Choix crucial des stratégies. Si les gérants
qui offrent des solutions élaborées avec des primes
de risque veillent à diversifier leurs portefeuilles,
ils ne doivent pas non plus tomber dans l’écueil
inverse qui consisterait à multiplier sans limite les
stratégies. Nicolas Gaussel rappelle ainsi que « John
Cochrane, de l’université de Chicago, estimait déjà, en
2011, que nous étions face à un zoo de facteurs de risqué
différents. Aujourd’hui, plus de 300 facteurs de risque
ont été recensés dans des articles universitaires, mais
ils sont loin d’être tous exploitables par les gérants ».

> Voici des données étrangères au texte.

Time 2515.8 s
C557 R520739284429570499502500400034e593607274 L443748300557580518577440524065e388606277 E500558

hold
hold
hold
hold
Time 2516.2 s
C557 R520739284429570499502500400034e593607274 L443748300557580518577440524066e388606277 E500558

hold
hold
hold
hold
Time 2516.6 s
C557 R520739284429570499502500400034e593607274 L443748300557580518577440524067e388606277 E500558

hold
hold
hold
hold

Et, à l’instar de toutes les techniques de gestion
lorsqu’elles se développent fortement, « il y a beaucoup d’effet de mode autour des primes de risque alternative, met en garde Etienne Rouzeau. Il faut donc
rester très exigeant quant à leur sélection dans les portefeuilles et veiller à ne pas y intégrer des anomalies de
marché passagères et qui n’ont que très peu de chances
de se reproduire ».
Gestion active. Les primes de risque alternatives
sont liées à la gestion systématique – par opposition
à la gestion discrétionnaire – et « sont le fruit d’un portefeuille qui bouge », relève un gérant. Cependant, si la
gestion est active, son horizon n’est pas forcément le
court terme. « Certaines primes de risque, comme celles
liées au suivi de tendance, se concrétisent après six à neuf
mois. A très court terme, les mouvements sur les marchés s’apparentent à du bruit statistique et ne sont pas
toujours significatifs. Sans compter que si les horizons
d’investissement sont très courts, les coûts de transaction
peuvent obérer tout ou partie de la performance de la
stratégie », déclare Etienne Rouzeau.
Une autre caractéristique des produits risk premia
est d’utiliser des techniques de gestion alternative.

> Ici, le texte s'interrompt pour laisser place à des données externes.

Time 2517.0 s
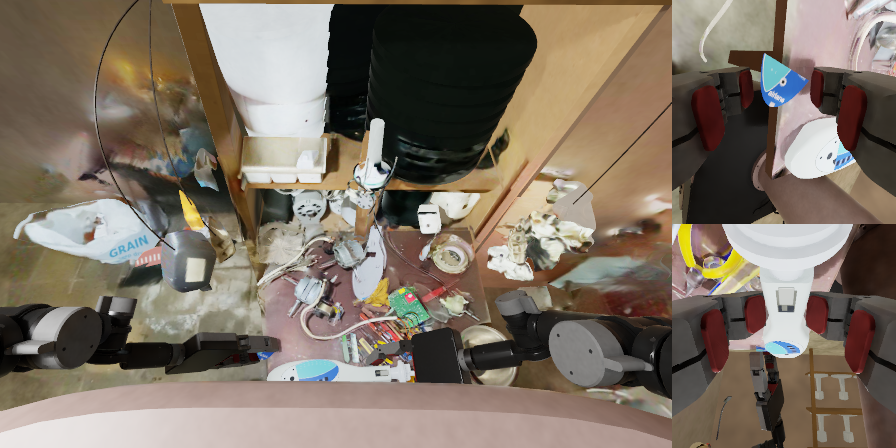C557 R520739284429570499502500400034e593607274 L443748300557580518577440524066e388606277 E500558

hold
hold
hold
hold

« Pour être décorrélés, les portefeuilles représentatifs des
primes combinent simultanément des positions longues
(à l’achat) et des positions courtes (à la vente). Si ce
n’était pas le cas, la performance extraite ne serait pas
due à une prime alternative ‘pure’, mais elle serait aussi
liée à l’évolution du marché dans son ensemble, comme
dans le cas des produits smart bêta », explique Luc
Dumontier.
Nouvelle vague. Les offres élaborées à partir
des primes de risque alternatives n’en sont encore
qu’à leurs débuts, mais certains professionnels les
surveillent néanmoins de très près. « Nous vivons
aujourd’hui la seconde vague d’industrialisation de la
gestion. L’industrialisation du bêta est née avec la gestion
indicielle et l’industrialisation de l’alpha viendra des risk
premia, observe Cyril Lureau. Les primes de risques
alternatives vont bouleverser l’industrie de la gestion d’actifs. Et cela va prendre moins de dix ans. Les révolutions
industrielles vont de plus en plus vite. »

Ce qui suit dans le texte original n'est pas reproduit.